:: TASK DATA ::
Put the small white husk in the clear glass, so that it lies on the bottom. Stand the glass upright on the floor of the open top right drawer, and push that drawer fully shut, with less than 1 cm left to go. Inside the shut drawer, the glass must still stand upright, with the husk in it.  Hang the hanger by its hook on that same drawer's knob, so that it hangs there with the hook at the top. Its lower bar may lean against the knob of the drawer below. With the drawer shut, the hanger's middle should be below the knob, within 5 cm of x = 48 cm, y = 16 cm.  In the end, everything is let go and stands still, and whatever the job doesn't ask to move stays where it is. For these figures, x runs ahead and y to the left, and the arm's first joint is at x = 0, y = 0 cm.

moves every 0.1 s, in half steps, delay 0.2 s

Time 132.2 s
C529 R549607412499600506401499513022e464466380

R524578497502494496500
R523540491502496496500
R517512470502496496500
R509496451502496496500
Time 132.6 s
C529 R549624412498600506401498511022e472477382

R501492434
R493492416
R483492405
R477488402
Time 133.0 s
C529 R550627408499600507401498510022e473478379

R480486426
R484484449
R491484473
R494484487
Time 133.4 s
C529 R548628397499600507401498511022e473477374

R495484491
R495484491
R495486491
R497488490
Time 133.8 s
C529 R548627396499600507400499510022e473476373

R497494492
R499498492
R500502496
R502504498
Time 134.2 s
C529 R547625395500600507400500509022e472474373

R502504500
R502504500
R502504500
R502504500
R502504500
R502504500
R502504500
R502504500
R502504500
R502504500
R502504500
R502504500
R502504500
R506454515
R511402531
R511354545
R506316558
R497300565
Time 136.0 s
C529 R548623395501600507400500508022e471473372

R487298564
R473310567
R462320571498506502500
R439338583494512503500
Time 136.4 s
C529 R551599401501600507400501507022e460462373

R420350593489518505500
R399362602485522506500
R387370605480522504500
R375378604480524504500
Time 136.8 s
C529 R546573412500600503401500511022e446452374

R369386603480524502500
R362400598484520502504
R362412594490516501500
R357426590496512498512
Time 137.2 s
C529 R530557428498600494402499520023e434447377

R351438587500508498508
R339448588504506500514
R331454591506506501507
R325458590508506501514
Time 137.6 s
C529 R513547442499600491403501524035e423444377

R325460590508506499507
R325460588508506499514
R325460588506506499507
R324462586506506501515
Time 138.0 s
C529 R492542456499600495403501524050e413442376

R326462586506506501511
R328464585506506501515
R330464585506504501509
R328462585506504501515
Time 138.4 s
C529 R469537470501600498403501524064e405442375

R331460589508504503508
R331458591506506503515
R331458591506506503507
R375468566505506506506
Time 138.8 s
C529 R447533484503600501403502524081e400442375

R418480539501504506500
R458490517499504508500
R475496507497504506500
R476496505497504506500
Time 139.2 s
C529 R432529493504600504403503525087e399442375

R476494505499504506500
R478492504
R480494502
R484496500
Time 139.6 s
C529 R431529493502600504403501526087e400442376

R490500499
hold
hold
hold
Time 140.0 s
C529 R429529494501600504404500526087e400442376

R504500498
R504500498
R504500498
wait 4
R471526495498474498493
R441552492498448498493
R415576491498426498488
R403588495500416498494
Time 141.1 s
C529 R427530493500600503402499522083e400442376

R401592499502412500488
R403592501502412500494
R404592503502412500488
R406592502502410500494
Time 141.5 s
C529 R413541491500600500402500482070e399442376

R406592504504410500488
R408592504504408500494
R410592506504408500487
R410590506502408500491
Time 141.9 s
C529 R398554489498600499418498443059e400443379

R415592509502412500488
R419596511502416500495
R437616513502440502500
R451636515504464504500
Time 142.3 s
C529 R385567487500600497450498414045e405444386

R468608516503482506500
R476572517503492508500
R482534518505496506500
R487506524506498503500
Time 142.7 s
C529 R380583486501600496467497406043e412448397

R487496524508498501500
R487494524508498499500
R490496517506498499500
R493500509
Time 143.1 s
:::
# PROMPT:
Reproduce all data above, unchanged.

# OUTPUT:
Put the small white husk in the clear glass, so that it lies on the bottom. Stand the glass upright on the floor of the open top right drawer, and push that drawer fully shut, with less than 1 cm left to go. Inside the shut drawer, the glass must still stand upright, with the husk in it.  Hang the hanger by its hook on that same drawer's knob, so that it hangs there with the hook at the top. Its lower bar may lean against the knob of the drawer below. With the drawer shut, the hanger's middle should be below the knob, within 5 cm of x = 48 cm, y = 16 cm.  In the end, everything is let go and stands still, and whatever the job doesn't ask to move stays where it is. For these figures, x runs ahead and y to the left, and the arm's first joint is at x = 0, y = 0 cm.

moves every 0.1 s, in half steps, delay 0.2 s

Time 132.2 s
C529 R549607412499600506401499513022e464466380

R524578497502494496500
R523540491502496496500
R517512470502496496500
R509496451502496496500
Time 132.6 s
C529 R549624412498600506401498511022e472477382

R501492434
R493492416
R483492405
R477488402
Time 133.0 s
C529 R550627408499600507401498510022e473478379

R480486426
R484484449
R491484473
R494484487
Time 133.4 s
C529 R548628397499600507401498511022e473477374

R495484491
R495484491
R495486491
R497488490
Time 133.8 s
C529 R548627396499600507400499510022e473476373

R497494492
R499498492
R500502496
R502504498
Time 134.2 s
C529 R547625395500600507400500509022e472474373

R502504500
R502504500
R502504500
R502504500
R502504500
R502504500
R502504500
R502504500
R502504500
R502504500
R502504500
R502504500
R502504500
R506454515
R511402531
R511354545
R506316558
R497300565
Time 136.0 s
C529 R548623395501600507400500508022e471473372

R487298564
R473310567
R462320571498506502500
R439338583494512503500
Time 136.4 s
C529 R551599401501600507400501507022e460462373

R420350593489518505500
R399362602485522506500
R387370605480522504500
R375378604480524504500
Time 136.8 s
C529 R546573412500600503401500511022e446452374

R369386603480524502500
R362400598484520502504
R362412594490516501500
R357426590496512498512
Time 137.2 s
C529 R530557428498600494402499520023e434447377

R351438587500508498508
R339448588504506500514
R331454591506506501507
R325458590508506501514
Time 137.6 s
C529 R513547442499600491403501524035e423444377

R325460590508506499507
R325460588508506499514
R325460588506506499507
R324462586506506501515
Time 138.0 s
C529 R492542456499600495403501524050e413442376

R326462586506506501511
R328464585506506501515
R330464585506504501509
R328462585506504501515
Time 138.4 s
C529 R469537470501600498403501524064e405442375

R331460589508504503508
R331458591506506503515
R331458591506506503507
R375468566505506506506
Time 138.8 s
C529 R447533484503600501403502524081e400442375

R418480539501504506500
R458490517499504508500
R475496507497504506500
R476496505497504506500
Time 139.2 s
C529 R432529493504600504403503525087e399442375

R476494505499504506500
R478492504
R480494502
R484496500
Time 139.6 s
C529 R431529493502600504403501526087e400442376

R490500499
hold
hold
hold
Time 140.0 s
C529 R429529494501600504404500526087e400442376

R504500498
R504500498
R504500498
wait 4
R471526495498474498493
R441552492498448498493
R415576491498426498488
R403588495500416498494
Time 141.1 s
C529 R427530493500600503402499522083e400442376

R401592499502412500488
R403592501502412500494
R404592503502412500488
R406592502502410500494
Time 141.5 s
C529 R413541491500600500402500482070e399442376

R406592504504410500488
R408592504504408500494
R410592506504408500487
R410590506502408500491
Time 141.9 s
C529 R398554489498600499418498443059e400443379

R415592509502412500488
R419596511502416500495
R437616513502440502500
R451636515504464504500
Time 142.3 s
C529 R385567487500600497450498414045e405444386

R468608516503482506500
R476572517503492508500
R482534518505496506500
R487506524506498503500
Time 142.7 s
C529 R380583486501600496467497406043e412448397

R487496524508498501500
R487494524508498499500
R490496517506498499500
R493500509
Time 143.1 s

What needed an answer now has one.